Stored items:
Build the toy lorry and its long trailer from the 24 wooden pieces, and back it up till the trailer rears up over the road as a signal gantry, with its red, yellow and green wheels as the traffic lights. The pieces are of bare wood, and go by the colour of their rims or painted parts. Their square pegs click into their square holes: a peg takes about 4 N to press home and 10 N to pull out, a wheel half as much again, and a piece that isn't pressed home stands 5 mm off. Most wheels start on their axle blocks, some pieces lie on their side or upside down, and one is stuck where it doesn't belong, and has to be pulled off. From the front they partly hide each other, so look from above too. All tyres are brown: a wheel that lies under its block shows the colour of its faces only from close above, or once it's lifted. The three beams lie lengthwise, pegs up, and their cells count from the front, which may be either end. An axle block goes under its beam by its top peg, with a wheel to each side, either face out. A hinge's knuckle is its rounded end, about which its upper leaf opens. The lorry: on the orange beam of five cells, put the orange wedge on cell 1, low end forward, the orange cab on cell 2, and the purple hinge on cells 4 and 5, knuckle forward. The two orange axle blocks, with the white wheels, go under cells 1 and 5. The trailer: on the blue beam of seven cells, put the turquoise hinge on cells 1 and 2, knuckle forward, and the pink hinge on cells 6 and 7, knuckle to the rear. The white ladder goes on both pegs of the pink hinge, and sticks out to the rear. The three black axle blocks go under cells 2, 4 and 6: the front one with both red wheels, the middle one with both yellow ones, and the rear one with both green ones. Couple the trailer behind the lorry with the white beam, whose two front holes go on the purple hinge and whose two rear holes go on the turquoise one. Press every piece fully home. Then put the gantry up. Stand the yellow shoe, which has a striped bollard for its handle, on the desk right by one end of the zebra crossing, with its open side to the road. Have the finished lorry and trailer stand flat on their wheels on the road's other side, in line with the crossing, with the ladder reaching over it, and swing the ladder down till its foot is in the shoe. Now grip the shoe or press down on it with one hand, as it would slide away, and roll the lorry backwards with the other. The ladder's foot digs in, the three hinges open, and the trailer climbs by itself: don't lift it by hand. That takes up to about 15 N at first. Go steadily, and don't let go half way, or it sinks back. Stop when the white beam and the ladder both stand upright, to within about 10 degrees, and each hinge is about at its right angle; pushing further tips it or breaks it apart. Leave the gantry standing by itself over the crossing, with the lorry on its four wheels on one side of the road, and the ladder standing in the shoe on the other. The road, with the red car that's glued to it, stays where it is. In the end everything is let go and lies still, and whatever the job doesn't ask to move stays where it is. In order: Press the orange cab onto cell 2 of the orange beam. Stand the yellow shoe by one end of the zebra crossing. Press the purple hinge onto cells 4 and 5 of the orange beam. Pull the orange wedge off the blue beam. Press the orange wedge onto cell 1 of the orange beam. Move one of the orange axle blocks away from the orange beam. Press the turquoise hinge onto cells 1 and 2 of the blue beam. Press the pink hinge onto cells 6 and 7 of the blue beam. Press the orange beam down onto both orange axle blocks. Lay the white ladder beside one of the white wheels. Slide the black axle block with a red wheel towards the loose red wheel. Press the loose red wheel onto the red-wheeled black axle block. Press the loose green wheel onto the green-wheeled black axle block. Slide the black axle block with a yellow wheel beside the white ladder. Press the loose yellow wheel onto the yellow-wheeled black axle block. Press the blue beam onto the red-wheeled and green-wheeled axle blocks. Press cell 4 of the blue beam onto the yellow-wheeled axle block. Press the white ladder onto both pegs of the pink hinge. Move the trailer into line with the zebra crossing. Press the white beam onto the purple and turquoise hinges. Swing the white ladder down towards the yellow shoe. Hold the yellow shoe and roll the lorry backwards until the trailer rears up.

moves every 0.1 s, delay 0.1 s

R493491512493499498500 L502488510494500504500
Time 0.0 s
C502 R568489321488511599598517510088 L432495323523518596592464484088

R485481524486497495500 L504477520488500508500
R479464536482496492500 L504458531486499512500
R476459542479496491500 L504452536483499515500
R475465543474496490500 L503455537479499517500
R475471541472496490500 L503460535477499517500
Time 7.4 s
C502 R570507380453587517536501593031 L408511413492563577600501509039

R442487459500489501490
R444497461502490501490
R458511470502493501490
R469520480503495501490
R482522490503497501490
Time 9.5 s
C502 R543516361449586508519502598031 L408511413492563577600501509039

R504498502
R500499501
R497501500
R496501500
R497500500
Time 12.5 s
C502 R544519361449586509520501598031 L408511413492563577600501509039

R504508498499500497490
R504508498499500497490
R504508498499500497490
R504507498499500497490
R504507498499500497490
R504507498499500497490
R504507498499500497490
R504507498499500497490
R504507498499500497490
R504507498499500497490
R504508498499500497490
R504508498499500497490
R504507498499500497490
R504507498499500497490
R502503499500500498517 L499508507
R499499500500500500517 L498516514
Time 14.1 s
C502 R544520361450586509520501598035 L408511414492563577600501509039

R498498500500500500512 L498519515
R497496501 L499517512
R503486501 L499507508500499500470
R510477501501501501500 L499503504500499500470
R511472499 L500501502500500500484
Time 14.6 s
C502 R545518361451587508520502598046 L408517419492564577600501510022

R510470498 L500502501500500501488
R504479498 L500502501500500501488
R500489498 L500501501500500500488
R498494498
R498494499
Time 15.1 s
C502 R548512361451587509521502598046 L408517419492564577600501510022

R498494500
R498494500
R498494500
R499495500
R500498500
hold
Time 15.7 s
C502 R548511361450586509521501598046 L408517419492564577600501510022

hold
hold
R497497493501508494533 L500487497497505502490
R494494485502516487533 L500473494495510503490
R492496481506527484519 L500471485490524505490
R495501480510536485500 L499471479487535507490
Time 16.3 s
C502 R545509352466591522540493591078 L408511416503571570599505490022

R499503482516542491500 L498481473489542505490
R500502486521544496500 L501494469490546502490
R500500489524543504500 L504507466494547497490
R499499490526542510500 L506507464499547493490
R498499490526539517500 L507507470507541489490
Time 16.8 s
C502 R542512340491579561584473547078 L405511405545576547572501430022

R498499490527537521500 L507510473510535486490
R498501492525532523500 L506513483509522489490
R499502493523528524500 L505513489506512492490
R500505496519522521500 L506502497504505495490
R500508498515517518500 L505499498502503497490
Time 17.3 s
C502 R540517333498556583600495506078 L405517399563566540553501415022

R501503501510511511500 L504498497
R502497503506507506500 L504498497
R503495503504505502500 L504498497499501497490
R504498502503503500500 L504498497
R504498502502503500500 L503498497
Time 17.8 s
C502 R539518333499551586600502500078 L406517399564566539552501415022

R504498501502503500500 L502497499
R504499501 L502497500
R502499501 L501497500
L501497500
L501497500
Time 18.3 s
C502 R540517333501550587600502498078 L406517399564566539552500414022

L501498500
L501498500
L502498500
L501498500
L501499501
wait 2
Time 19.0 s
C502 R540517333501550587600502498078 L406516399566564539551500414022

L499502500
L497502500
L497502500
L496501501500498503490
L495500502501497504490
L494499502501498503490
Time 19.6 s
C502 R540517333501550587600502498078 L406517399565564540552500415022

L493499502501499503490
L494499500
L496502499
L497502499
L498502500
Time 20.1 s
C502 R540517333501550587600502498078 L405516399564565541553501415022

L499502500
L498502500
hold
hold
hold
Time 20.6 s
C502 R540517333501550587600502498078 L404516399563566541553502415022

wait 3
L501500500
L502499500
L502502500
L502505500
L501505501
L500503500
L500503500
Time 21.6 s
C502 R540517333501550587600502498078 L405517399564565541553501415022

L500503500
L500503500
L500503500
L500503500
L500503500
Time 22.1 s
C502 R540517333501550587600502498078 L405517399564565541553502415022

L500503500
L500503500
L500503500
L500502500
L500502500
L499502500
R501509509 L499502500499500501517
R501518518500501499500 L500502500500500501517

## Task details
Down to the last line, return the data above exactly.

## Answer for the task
Build the toy lorry and its long trailer from the 24 wooden pieces, and back it up till the trailer rears up over the road as a signal gantry, with its red, yellow and green wheels as the traffic lights. The pieces are of bare wood, and go by the colour of their rims or painted parts. Their square pegs click into their square holes: a peg takes about 4 N to press home and 10 N to pull out, a wheel half as much again, and a piece that isn't pressed home stands 5 mm off. Most wheels start on their axle blocks, some pieces lie on their side or upside down, and one is stuck where it doesn't belong, and has to be pulled off. From the front they partly hide each other, so look from above too. All tyres are brown: a wheel that lies under its block shows the colour of its faces only from close above, or once it's lifted. The three beams lie lengthwise, pegs up, and their cells count from the front, which may be either end. An axle block goes under its beam by its top peg, with a wheel to each side, either face out. A hinge's knuckle is its rounded end, about which its upper leaf opens. The lorry: on the orange beam of five cells, put the orange wedge on cell 1, low end forward, the orange cab on cell 2, and the purple hinge on cells 4 and 5, knuckle forward. The two orange axle blocks, with the white wheels, go under cells 1 and 5. The trailer: on the blue beam of seven cells, put the turquoise hinge on cells 1 and 2, knuckle forward, and the pink hinge on cells 6 and 7, knuckle to the rear. The white ladder goes on both pegs of the pink hinge, and sticks out to the rear. The three black axle blocks go under cells 2, 4 and 6: the front one with both red wheels, the middle one with both yellow ones, and the rear one with both green ones. Couple the trailer behind the lorry with the white beam, whose two front holes go on the purple hinge and whose two rear holes go on the turquoise one. Press every piece fully home. Then put the gantry up. Stand the yellow shoe, which has a striped bollard for its handle, on the desk right by one end of the zebra crossing, with its open side to the road. Have the finished lorry and trailer stand flat on their wheels on the road's other side, in line with the crossing, with the ladder reaching over it, and swing the ladder down till its foot is in the shoe. Now grip the shoe or press down on it with one hand, as it would slide away, and roll the lorry backwards with the other. The ladder's foot digs in, the three hinges open, and the trailer climbs by itself: don't lift it by hand. That takes up to about 15 N at first. Go steadily, and don't let go half way, or it sinks back. Stop when the white beam and the ladder both stand upright, to within about 10 degrees, and each hinge is about at its right angle; pushing further tips it or breaks it apart. Leave the gantry standing by itself over the crossing, with the lorry on its four wheels on one side of the road, and the ladder standing in the shoe on the other. The road, with the red car that's glued to it, stays where it is. In the end everything is let go and lies still, and whatever the job doesn't ask to move stays where it is. In order: Press the orange cab onto cell 2 of the orange beam. Stand the yellow shoe by one end of the zebra crossing. Press the purple hinge onto cells 4 and 5 of the orange beam. Pull the orange wedge off the blue beam. Press the orange wedge onto cell 1 of the orange beam. Move one of the orange axle blocks away from the orange beam. Press the turquoise hinge onto cells 1 and 2 of the blue beam. Press the pink hinge onto cells 6 and 7 of the blue beam. Press the orange beam down onto both orange axle blocks. Lay the white ladder beside one of the white wheels. Slide the black axle block with a red wheel towards the loose red wheel. Press the loose red wheel onto the red-wheeled black axle block. Press the loose green wheel onto the green-wheeled black axle block. Slide the black axle block with a yellow wheel beside the white ladder. Press the loose yellow wheel onto the yellow-wheeled black axle block. Press the blue beam onto the red-wheeled and green-wheeled axle blocks. Press cell 4 of the blue beam onto the yellow-wheeled axle block. Press the white ladder onto both pegs of the pink hinge. Move the trailer into line with the zebra crossing. Press the white beam onto the purple and turquoise hinges. Swing the white ladder down towards the yellow shoe. Hold the yellow shoe and roll the lorry backwards until the trailer rears up.

moves every 0.1 s, delay 0.1 s

R493491512493499498500 L502488510494500504500
Time 0.0 s
C502 R568489321488511599598517510088 L432495323523518596592464484088

R485481524486497495500 L504477520488500508500
R479464536482496492500 L504458531486499512500
R476459542479496491500 L504452536483499515500
R475465543474496490500 L503455537479499517500
R475471541472496490500 L503460535477499517500
Time 7.4 s
C502 R570507380453587517536501593031 L408511413492563577600501509039

R442487459500489501490
R444497461502490501490
R458511470502493501490
R469520480503495501490
R482522490503497501490
Time 9.5 s
C502 R543516361449586508519502598031 L408511413492563577600501509039

R504498502
R500499501
R497501500
R496501500
R497500500
Time 12.5 s
C502 R544519361449586509520501598031 L408511413492563577600501509039

R504508498499500497490
R504508498499500497490
R504508498499500497490
R504507498499500497490
R504507498499500497490
R504507498499500497490
R504507498499500497490
R504507498499500497490
R504507498499500497490
R504507498499500497490
R504508498499500497490
R504508498499500497490
R504507498499500497490
R504507498499500497490
R502503499500500498517 L499508507
R499499500500500500517 L498516514
Time 14.1 s
C502 R544520361450586509520501598035 L408511414492563577600501509039

R498498500500500500512 L498519515
R497496501 L499517512
R503486501 L499507508500499500470
R510477501501501501500 L499503504500499500470
R511472499 L500501502500500500484
Time 14.6 s
C502 R545518361451587508520502598046 L408517419492564577600501510022

R510470498 L500502501500500501488
R504479498 L500502501500500501488
R500489498 L500501501500500500488
R498494498
R498494499
Time 15.1 s
C502 R548512361451587509521502598046 L408517419492564577600501510022

R498494500
R498494500
R498494500
R499495500
R500498500
hold
Time 15.7 s
C502 R548511361450586509521501598046 L408517419492564577600501510022

hold
hold
R497497493501508494533 L500487497497505502490
R494494485502516487533 L500473494495510503490
R492496481506527484519 L500471485490524505490
R495501480510536485500 L499471479487535507490
Time 16.3 s
C502 R545509352466591522540493591078 L408511416503571570599505490022

R499503482516542491500 L498481473489542505490
R500502486521544496500 L501494469490546502490
R500500489524543504500 L504507466494547497490
R499499490526542510500 L506507464499547493490
R498499490526539517500 L507507470507541489490
Time 16.8 s
C502 R542512340491579561584473547078 L405511405545576547572501430022

R498499490527537521500 L507510473510535486490
R498501492525532523500 L506513483509522489490
R499502493523528524500 L505513489506512492490
R500505496519522521500 L506502497504505495490
R500508498515517518500 L505499498502503497490
Time 17.3 s
C502 R540517333498556583600495506078 L405517399563566540553501415022

R501503501510511511500 L504498497
R502497503506507506500 L504498497
R503495503504505502500 L504498497499501497490
R504498502503503500500 L504498497
R504498502502503500500 L503498497
Time 17.8 s
C502 R539518333499551586600502500078 L406517399564566539552501415022

R504498501502503500500 L502497499
R504499501 L502497500
R502499501 L501497500
L501497500
L501497500
Time 18.3 s
C502 R540517333501550587600502498078 L406517399564566539552500414022

L501498500
L501498500
L502498500
L501498500
L501499501
wait 2
Time 19.0 s
C502 R540517333501550587600502498078 L406516399566564539551500414022

L499502500
L497502500
L497502500
L496501501500498503490
L495500502501497504490
L494499502501498503490
Time 19.6 s
C502 R540517333501550587600502498078 L406517399565564540552500415022

L493499502501499503490
L494499500
L496502499
L497502499
L498502500
Time 20.1 s
C502 R540517333501550587600502498078 L405516399564565541553501415022

L499502500
L498502500
hold
hold
hold
Time 20.6 s
C502 R540517333501550587600502498078 L404516399563566541553502415022

wait 3
L501500500
L502499500
L502502500
L502505500
L501505501
L500503500
L500503500
Time 21.6 s
C502 R540517333501550587600502498078 L405517399564565541553501415022

L500503500
L500503500
L500503500
L500503500
L500503500
Time 22.1 s
C502 R540517333501550587600502498078 L405517399564565541553502415022

L500503500
L500503500
L500503500
L500502500
L500502500
L499502500
R501509509 L499502500499500501517
R501518518500501499500 L500502500500500501517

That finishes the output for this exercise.